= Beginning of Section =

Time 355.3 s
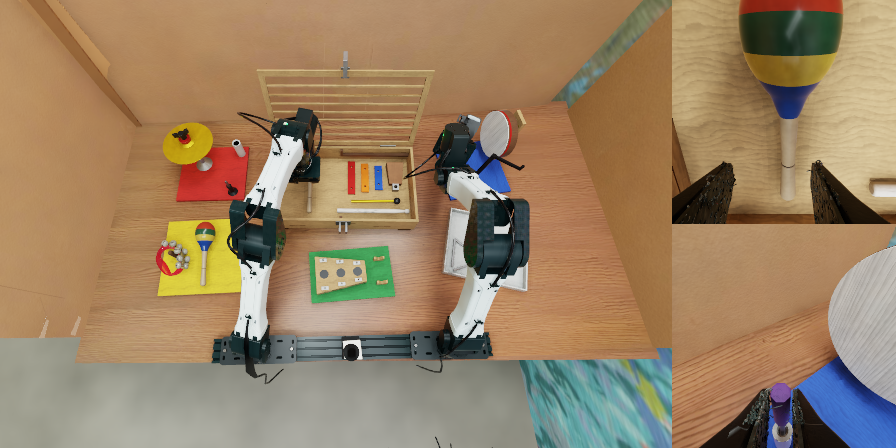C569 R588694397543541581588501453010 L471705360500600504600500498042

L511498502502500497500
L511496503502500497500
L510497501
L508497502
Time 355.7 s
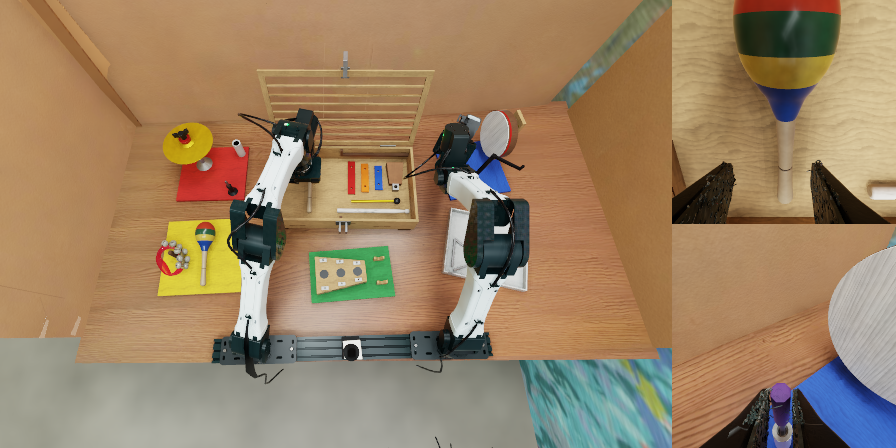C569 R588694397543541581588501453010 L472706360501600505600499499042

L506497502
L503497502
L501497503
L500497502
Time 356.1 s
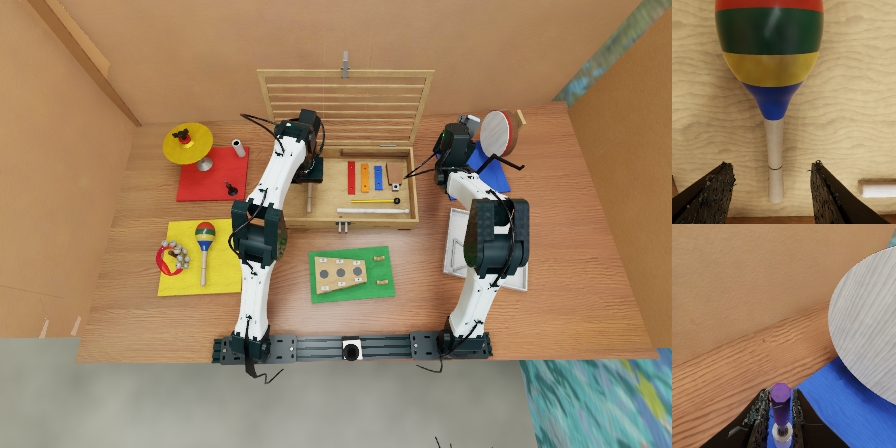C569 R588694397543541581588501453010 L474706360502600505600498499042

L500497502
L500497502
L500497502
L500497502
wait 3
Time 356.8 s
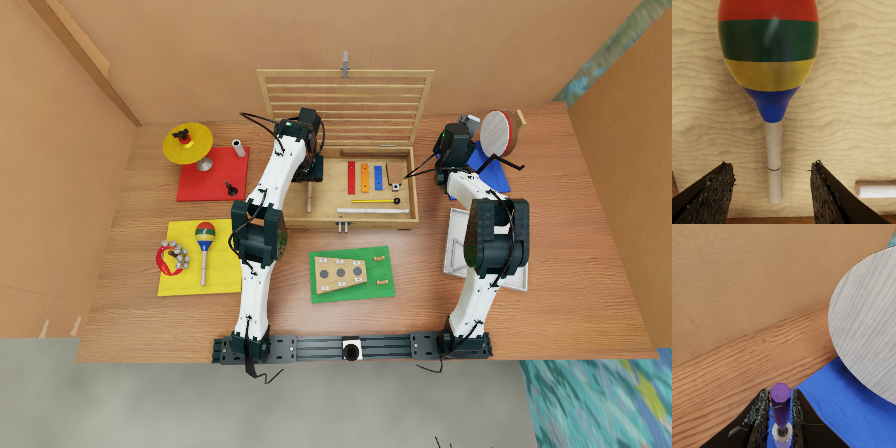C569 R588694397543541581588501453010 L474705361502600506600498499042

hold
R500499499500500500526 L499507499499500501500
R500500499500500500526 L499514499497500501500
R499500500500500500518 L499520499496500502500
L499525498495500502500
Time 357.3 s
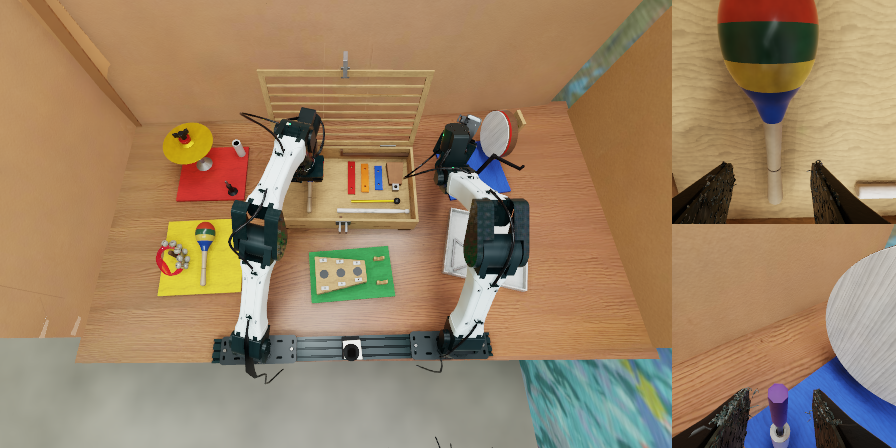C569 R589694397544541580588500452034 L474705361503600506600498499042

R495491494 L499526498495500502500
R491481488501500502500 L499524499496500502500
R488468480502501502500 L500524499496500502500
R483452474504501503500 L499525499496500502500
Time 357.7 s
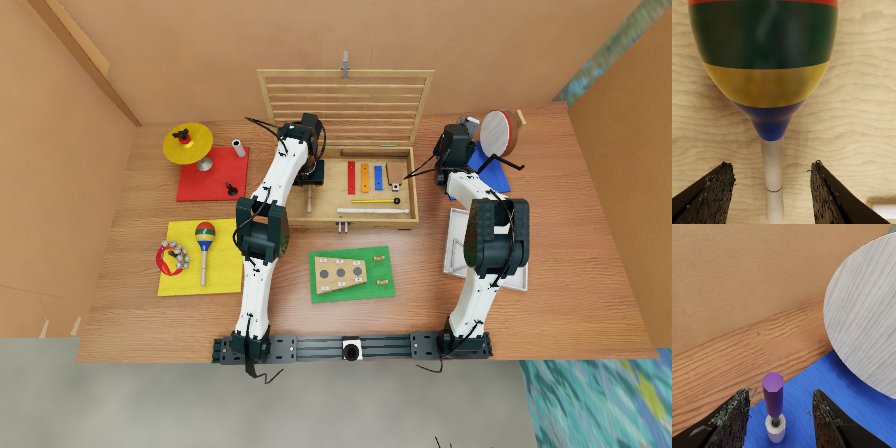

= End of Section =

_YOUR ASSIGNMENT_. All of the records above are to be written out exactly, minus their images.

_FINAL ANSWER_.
Time 355.3 s
C569 R588694397543541581588501453010 L471705360500600504600500498042

L511498502502500497500
L511496503502500497500
L510497501
L508497502
Time 355.7 s
C569 R588694397543541581588501453010 L472706360501600505600499499042

L506497502
L503497502
L501497503
L500497502
Time 356.1 s
C569 R588694397543541581588501453010 L474706360502600505600498499042

L500497502
L500497502
L500497502
L500497502
wait 3
Time 356.8 s
C569 R588694397543541581588501453010 L474705361502600506600498499042

hold
R500499499500500500526 L499507499499500501500
R500500499500500500526 L499514499497500501500
R499500500500500500518 L499520499496500502500
L499525498495500502500
Time 357.3 s
C569 R589694397544541580588500452034 L474705361503600506600498499042

R495491494 L499526498495500502500
R491481488501500502500 L499524499496500502500
R488468480502501502500 L500524499496500502500
R483452474504501503500 L499525499496500502500
Time 357.7 s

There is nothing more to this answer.